The business opportunities mentioned above, while significant, would not be as relevant if they were not backed by corresponding incentives. Among them, it is worth highlighting, first, corporate incentives, specifically those relating to corporate income tax, especially following the new Law on Corporate Income Tax (CIT) (Law No. 67/2025/QH15, in effect since October 1, 2025), which has introduced important updates: thus, reduced rates of 10% (compared to the standard 20%) for 15 years, along with a 4-year exemption and a 50% reduction for 9 years, for high-tech, AI, semiconductor, and renewable energy projects; a 100% exemption for three consecutive years for eligible SMEs; a 4-year exemption and a 50% reduction for 5 years for education, health, and environmental service projects; and a 200% deduction of costs for research and development projects.
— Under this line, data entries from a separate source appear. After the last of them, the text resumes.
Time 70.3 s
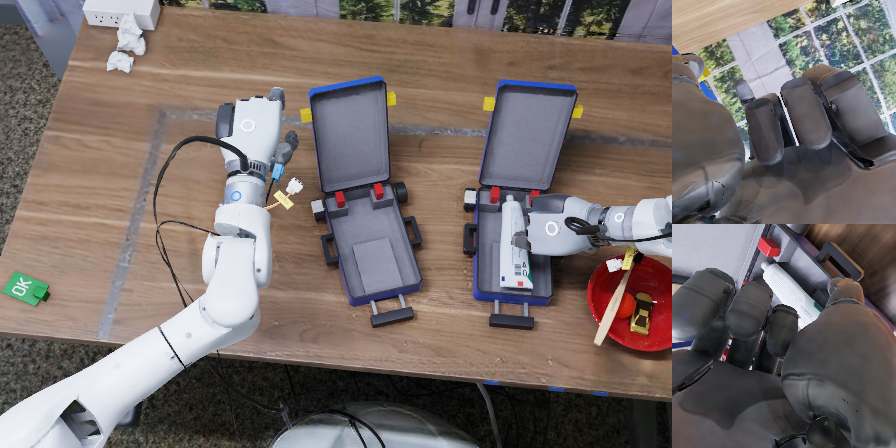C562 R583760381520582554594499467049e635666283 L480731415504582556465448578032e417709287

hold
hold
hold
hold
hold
To these incentives, others must be added, equally designed to boost foreign direct investment, whether tariff-based: exemptions on the import of machinery, equipment, and components not locally manufactured; land-related: exemptions or reductions in rents and levies for leasing land in areas with especially difficult socio-economic conditions; financial: reduced CIT rates of 10% for 15 years for projects involving an investment exceeding 12,000 billion dongs (VND) (equivalent to approximately 393,000 euros), the manufacturing of competitive products, or significant job creation; industrial: reduced CIT rates of 10% for 15 years in the Saigon, Da Nang, and Hoa Lac parks; or personal: exemptions from personal income tax until 2030 (Decree No. 324/2025/ND-CP) for managers, experts, or highly qualified workers performing their duties in international special centers.